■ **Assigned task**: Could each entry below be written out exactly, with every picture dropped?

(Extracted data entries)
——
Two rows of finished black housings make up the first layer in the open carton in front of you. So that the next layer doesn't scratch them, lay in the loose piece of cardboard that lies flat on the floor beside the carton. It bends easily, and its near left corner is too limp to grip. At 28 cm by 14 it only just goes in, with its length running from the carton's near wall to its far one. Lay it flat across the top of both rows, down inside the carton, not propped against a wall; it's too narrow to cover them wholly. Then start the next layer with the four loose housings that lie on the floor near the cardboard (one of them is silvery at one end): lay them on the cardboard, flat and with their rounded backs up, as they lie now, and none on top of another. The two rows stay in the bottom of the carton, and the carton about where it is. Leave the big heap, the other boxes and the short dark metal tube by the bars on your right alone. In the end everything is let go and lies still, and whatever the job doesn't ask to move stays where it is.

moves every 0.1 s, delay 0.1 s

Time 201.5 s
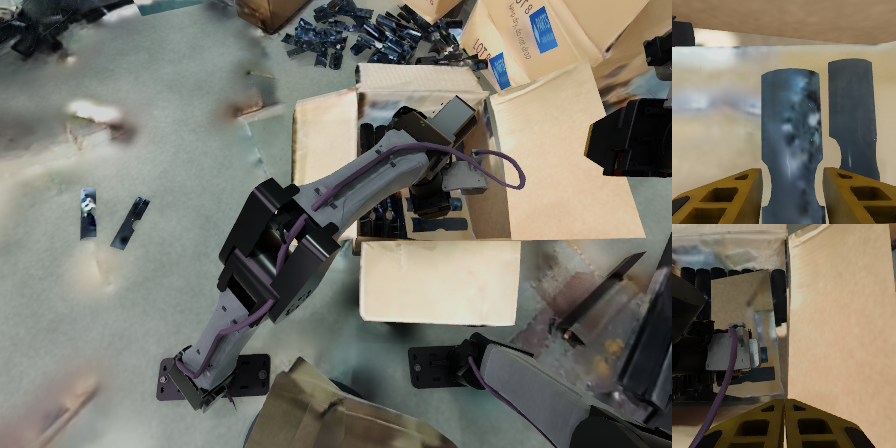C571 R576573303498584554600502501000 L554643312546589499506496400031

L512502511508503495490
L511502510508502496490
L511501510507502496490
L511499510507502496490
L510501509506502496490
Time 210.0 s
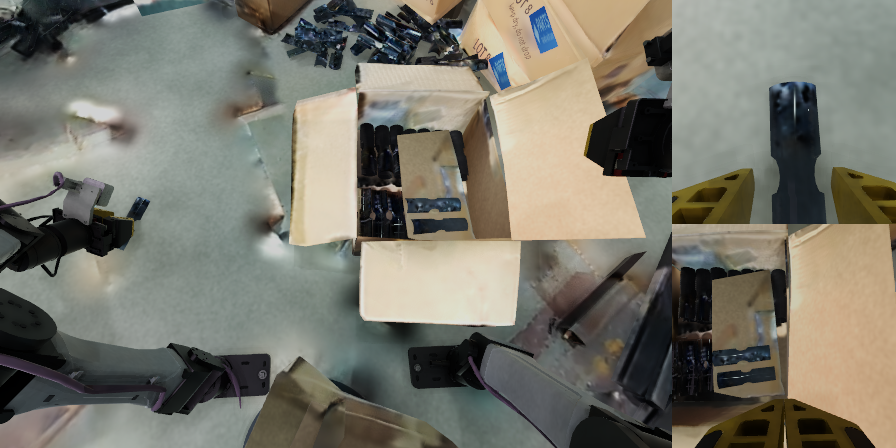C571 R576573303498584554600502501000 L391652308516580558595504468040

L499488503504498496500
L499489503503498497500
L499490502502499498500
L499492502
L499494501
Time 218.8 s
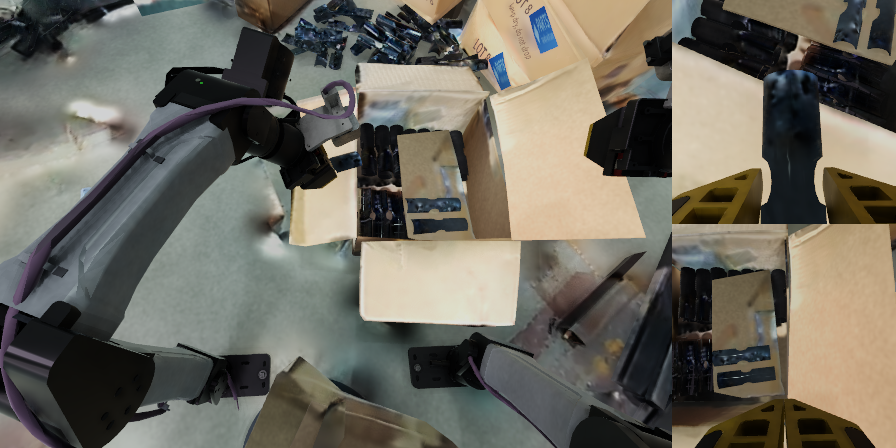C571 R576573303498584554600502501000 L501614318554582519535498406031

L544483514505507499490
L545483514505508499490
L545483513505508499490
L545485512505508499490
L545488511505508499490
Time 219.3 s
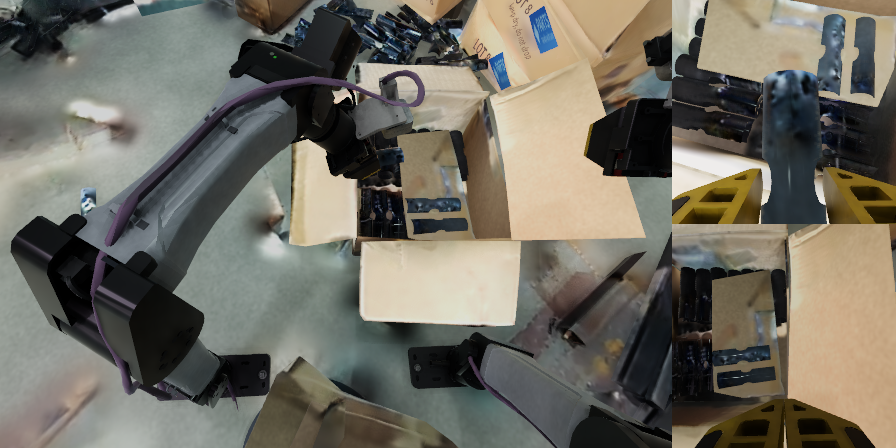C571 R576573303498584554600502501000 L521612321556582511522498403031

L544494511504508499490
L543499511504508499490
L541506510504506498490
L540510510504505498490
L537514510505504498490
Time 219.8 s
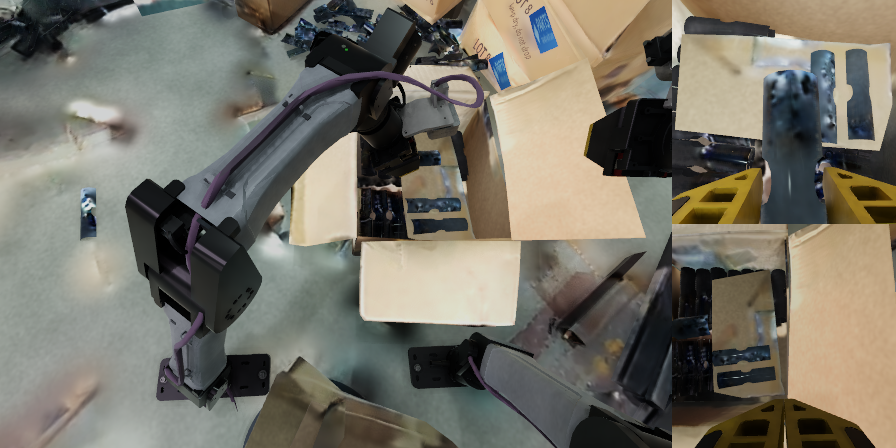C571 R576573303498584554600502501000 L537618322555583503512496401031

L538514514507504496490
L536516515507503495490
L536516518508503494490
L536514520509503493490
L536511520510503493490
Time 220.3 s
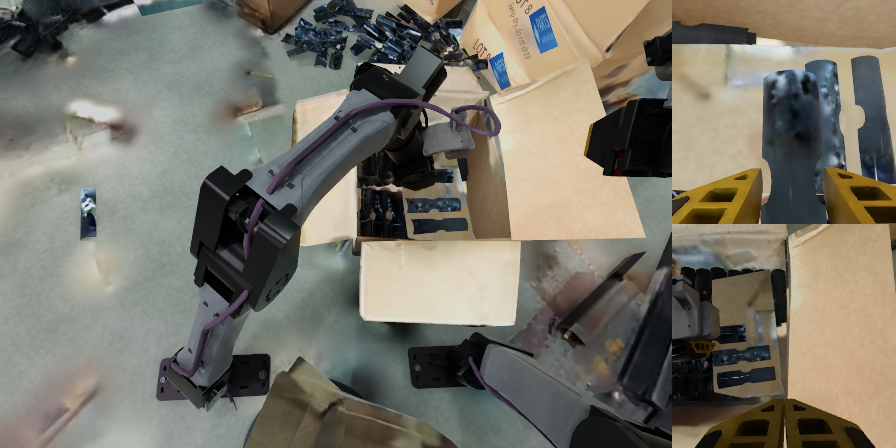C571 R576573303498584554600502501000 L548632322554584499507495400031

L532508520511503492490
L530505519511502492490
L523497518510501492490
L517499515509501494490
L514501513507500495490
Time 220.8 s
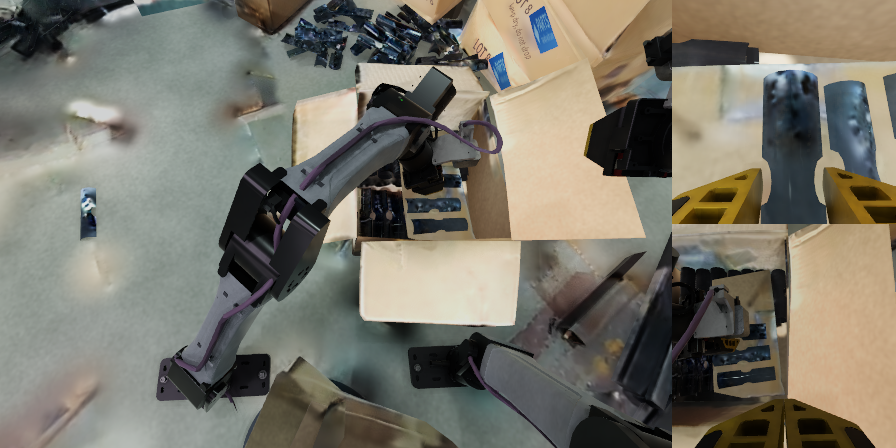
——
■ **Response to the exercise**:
Two rows of finished black housings make up the first layer in the open carton in front of you. So that the next layer doesn't scratch them, lay in the loose piece of cardboard that lies flat on the floor beside the carton. It bends easily, and its near left corner is too limp to grip. At 28 cm by 14 it only just goes in, with its length running from the carton's near wall to its far one. Lay it flat across the top of both rows, down inside the carton, not propped against a wall; it's too narrow to cover them wholly. Then start the next layer with the four loose housings that lie on the floor near the cardboard (one of them is silvery at one end): lay them on the cardboard, flat and with their rounded backs up, as they lie now, and none on top of another. The two rows stay in the bottom of the carton, and the carton about where it is. Leave the big heap, the other boxes and the short dark metal tube by the bars on your right alone. In the end everything is let go and lies still, and whatever the job doesn't ask to move stays where it is.

moves every 0.1 s, delay 0.1 s

Time 201.5 s
C571 R576573303498584554600502501000 L554643312546589499506496400031

L512502511508503495490
L511502510508502496490
L511501510507502496490
L511499510507502496490
L510501509506502496490
Time 210.0 s
C571 R576573303498584554600502501000 L391652308516580558595504468040

L499488503504498496500
L499489503503498497500
L499490502502499498500
L499492502
L499494501
Time 218.8 s
C571 R576573303498584554600502501000 L501614318554582519535498406031

L544483514505507499490
L545483514505508499490
L545483513505508499490
L545485512505508499490
L545488511505508499490
Time 219.3 s
C571 R576573303498584554600502501000 L521612321556582511522498403031

L544494511504508499490
L543499511504508499490
L541506510504506498490
L540510510504505498490
L537514510505504498490
Time 219.8 s
C571 R576573303498584554600502501000 L537618322555583503512496401031

L538514514507504496490
L536516515507503495490
L536516518508503494490
L536514520509503493490
L536511520510503493490
Time 220.3 s
C571 R576573303498584554600502501000 L548632322554584499507495400031

L532508520511503492490
L530505519511502492490
L523497518510501492490
L517499515509501494490
L514501513507500495490
Time 220.8 s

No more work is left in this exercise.